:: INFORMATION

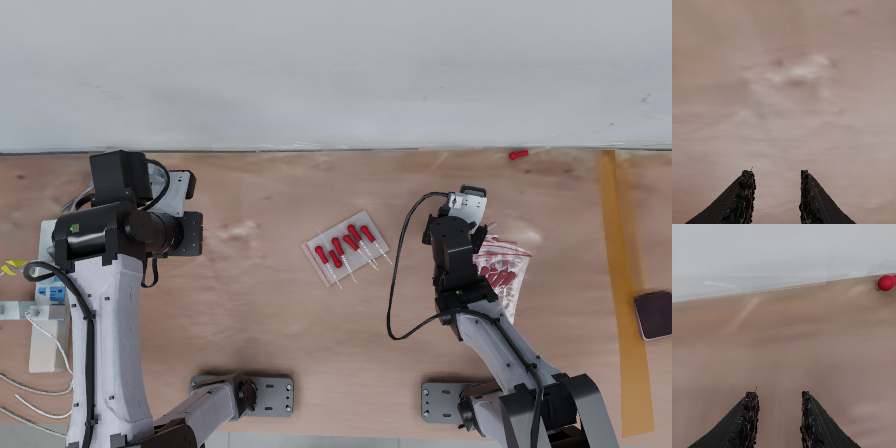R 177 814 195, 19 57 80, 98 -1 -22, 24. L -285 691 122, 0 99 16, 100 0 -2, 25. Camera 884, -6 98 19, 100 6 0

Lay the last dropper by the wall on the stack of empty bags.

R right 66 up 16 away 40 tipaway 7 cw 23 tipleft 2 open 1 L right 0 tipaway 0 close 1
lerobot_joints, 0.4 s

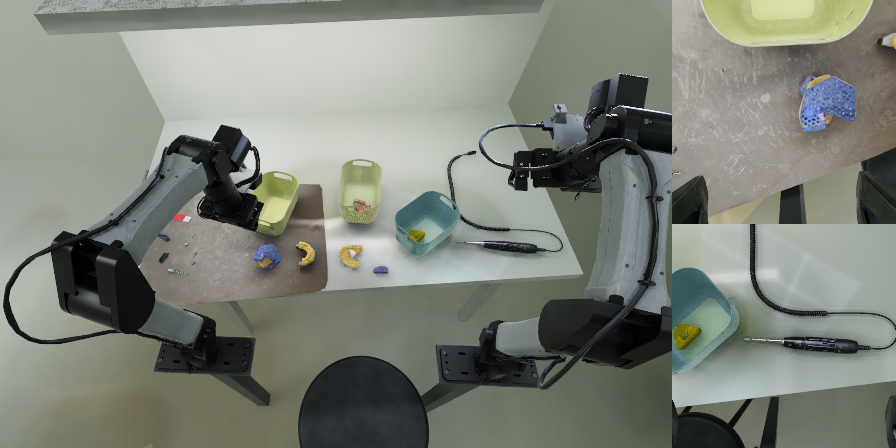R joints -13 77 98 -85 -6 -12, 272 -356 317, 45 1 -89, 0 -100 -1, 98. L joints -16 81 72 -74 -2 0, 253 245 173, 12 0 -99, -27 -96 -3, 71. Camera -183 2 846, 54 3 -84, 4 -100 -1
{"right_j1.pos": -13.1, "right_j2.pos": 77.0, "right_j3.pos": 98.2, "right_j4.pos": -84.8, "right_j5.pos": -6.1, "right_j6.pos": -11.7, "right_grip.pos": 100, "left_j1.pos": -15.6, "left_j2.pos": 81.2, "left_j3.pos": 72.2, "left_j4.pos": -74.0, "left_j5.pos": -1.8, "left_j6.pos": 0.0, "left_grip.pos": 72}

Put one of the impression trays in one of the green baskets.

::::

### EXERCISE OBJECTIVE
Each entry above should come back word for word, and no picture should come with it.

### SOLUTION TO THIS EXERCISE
R 177 814 195, 19 57 80, 98 -1 -22, 24. L -285 691 122, 0 99 16, 100 0 -2, 25. Camera 884, -6 98 19, 100 6 0

Lay the last dropper by the wall on the stack of empty bags.

R right 66 up 16 away 40 tipaway 7 cw 23 tipleft 2 open 1 L right 0 tipaway 0 close 1
lerobot_joints, 0.4 s

R joints -13 77 98 -85 -6 -12, 272 -356 317, 45 1 -89, 0 -100 -1, 98. L joints -16 81 72 -74 -2 0, 253 245 173, 12 0 -99, -27 -96 -3, 71. Camera -183 2 846, 54 3 -84, 4 -100 -1
{"right_j1.pos": -13.1, "right_j2.pos": 77.0, "right_j3.pos": 98.2, "right_j4.pos": -84.8, "right_j5.pos": -6.1, "right_j6.pos": -11.7, "right_grip.pos": 100, "left_j1.pos": -15.6, "left_j2.pos": 81.2, "left_j3.pos": 72.2, "left_j4.pos": -74.0, "left_j5.pos": -1.8, "left_j6.pos": 0.0, "left_grip.pos": 72}

Put one of the impression trays in one of the green baskets.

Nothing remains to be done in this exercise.